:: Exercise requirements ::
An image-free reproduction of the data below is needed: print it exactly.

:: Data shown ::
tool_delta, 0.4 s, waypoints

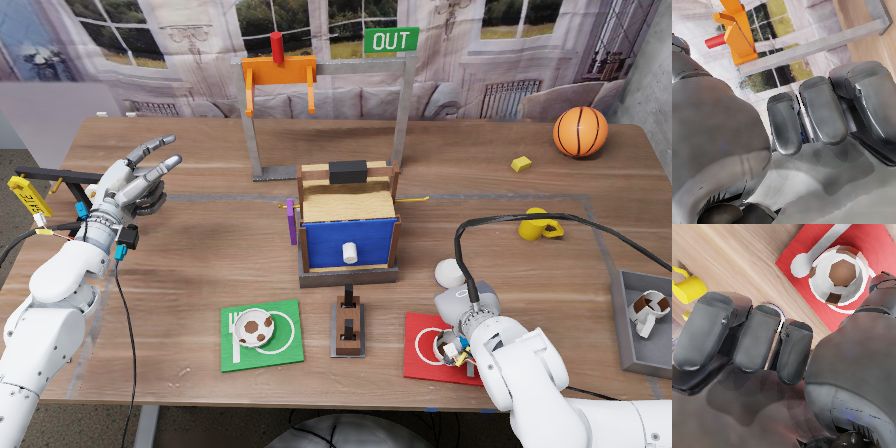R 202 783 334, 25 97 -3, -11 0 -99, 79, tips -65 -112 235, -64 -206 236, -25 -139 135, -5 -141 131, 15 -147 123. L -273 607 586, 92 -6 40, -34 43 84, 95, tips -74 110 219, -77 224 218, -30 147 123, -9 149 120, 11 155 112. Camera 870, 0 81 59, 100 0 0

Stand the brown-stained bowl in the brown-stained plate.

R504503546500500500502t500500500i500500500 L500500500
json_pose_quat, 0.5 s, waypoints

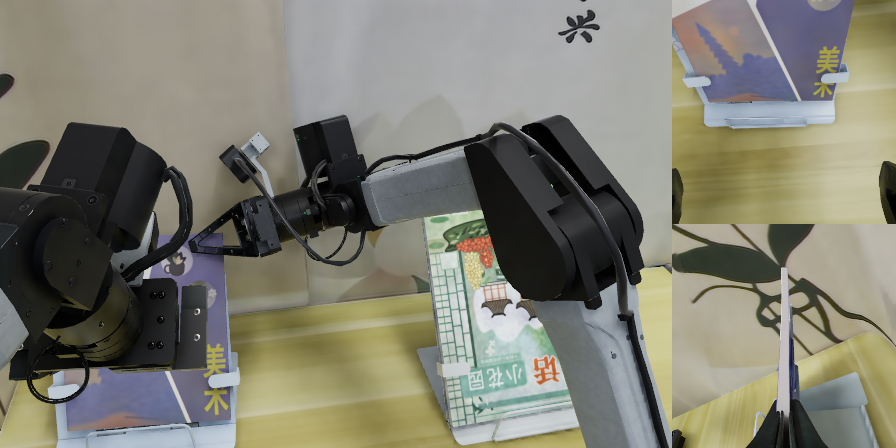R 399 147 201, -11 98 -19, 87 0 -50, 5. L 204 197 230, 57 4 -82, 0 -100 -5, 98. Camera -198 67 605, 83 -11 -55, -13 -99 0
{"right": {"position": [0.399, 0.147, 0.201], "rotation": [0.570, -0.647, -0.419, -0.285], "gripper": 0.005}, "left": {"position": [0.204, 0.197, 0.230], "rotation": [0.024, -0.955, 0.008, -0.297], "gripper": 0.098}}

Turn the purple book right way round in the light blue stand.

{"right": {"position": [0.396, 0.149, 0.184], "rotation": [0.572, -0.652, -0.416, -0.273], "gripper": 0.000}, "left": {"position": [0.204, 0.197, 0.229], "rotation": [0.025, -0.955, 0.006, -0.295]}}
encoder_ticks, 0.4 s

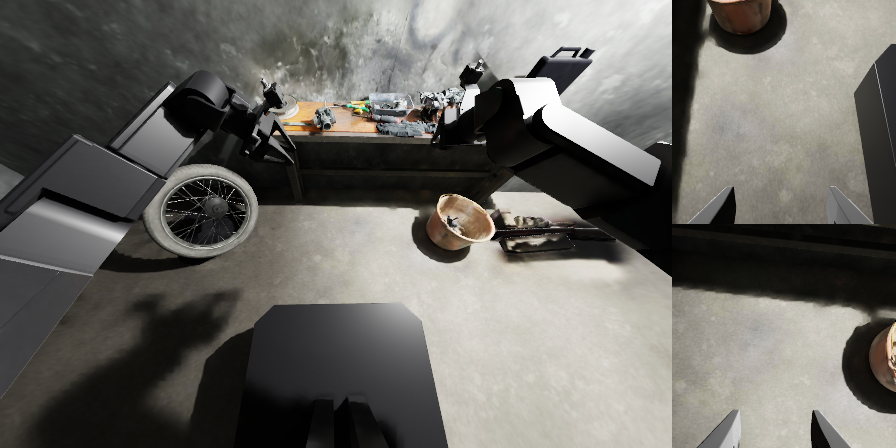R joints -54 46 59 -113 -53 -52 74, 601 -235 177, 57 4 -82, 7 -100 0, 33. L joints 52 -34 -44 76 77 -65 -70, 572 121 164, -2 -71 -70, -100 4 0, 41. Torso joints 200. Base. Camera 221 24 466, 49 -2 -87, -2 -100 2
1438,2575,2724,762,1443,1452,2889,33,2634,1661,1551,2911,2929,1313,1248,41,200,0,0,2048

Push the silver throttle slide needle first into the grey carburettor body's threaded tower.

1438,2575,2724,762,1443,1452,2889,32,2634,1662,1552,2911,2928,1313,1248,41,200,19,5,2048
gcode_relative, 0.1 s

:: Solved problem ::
tool_delta, 0.4 s, waypoints

R 202 783 334, 25 97 -3, -11 0 -99, 79, tips -65 -112 235, -64 -206 236, -25 -139 135, -5 -141 131, 15 -147 123. L -273 607 586, 92 -6 40, -34 43 84, 95, tips -74 110 219, -77 224 218, -30 147 123, -9 149 120, 11 155 112. Camera 870, 0 81 59, 100 0 0

Stand the brown-stained bowl in the brown-stained plate.

R504503546500500500502t500500500i500500500 L500500500
json_pose_quat, 0.5 s, waypoints

R 399 147 201, -11 98 -19, 87 0 -50, 5. L 204 197 230, 57 4 -82, 0 -100 -5, 98. Camera -198 67 605, 83 -11 -55, -13 -99 0
{"right": {"position": [0.399, 0.147, 0.201], "rotation": [0.570, -0.647, -0.419, -0.285], "gripper": 0.005}, "left": {"position": [0.204, 0.197, 0.230], "rotation": [0.024, -0.955, 0.008, -0.297], "gripper": 0.098}}

Turn the purple book right way round in the light blue stand.

{"right": {"position": [0.396, 0.149, 0.184], "rotation": [0.572, -0.652, -0.416, -0.273], "gripper": 0.000}, "left": {"position": [0.204, 0.197, 0.229], "rotation": [0.025, -0.955, 0.006, -0.295]}}
encoder_ticks, 0.4 s

R joints -54 46 59 -113 -53 -52 74, 601 -235 177, 57 4 -82, 7 -100 0, 33. L joints 52 -34 -44 76 77 -65 -70, 572 121 164, -2 -71 -70, -100 4 0, 41. Torso joints 200. Base. Camera 221 24 466, 49 -2 -87, -2 -100 2
1438,2575,2724,762,1443,1452,2889,33,2634,1661,1551,2911,2929,1313,1248,41,200,0,0,2048

Push the silver throttle slide needle first into the grey carburettor body's threaded tower.

1438,2575,2724,762,1443,1452,2889,32,2634,1662,1552,2911,2928,1313,1248,41,200,19,5,2048
gcode_relative, 0.1 s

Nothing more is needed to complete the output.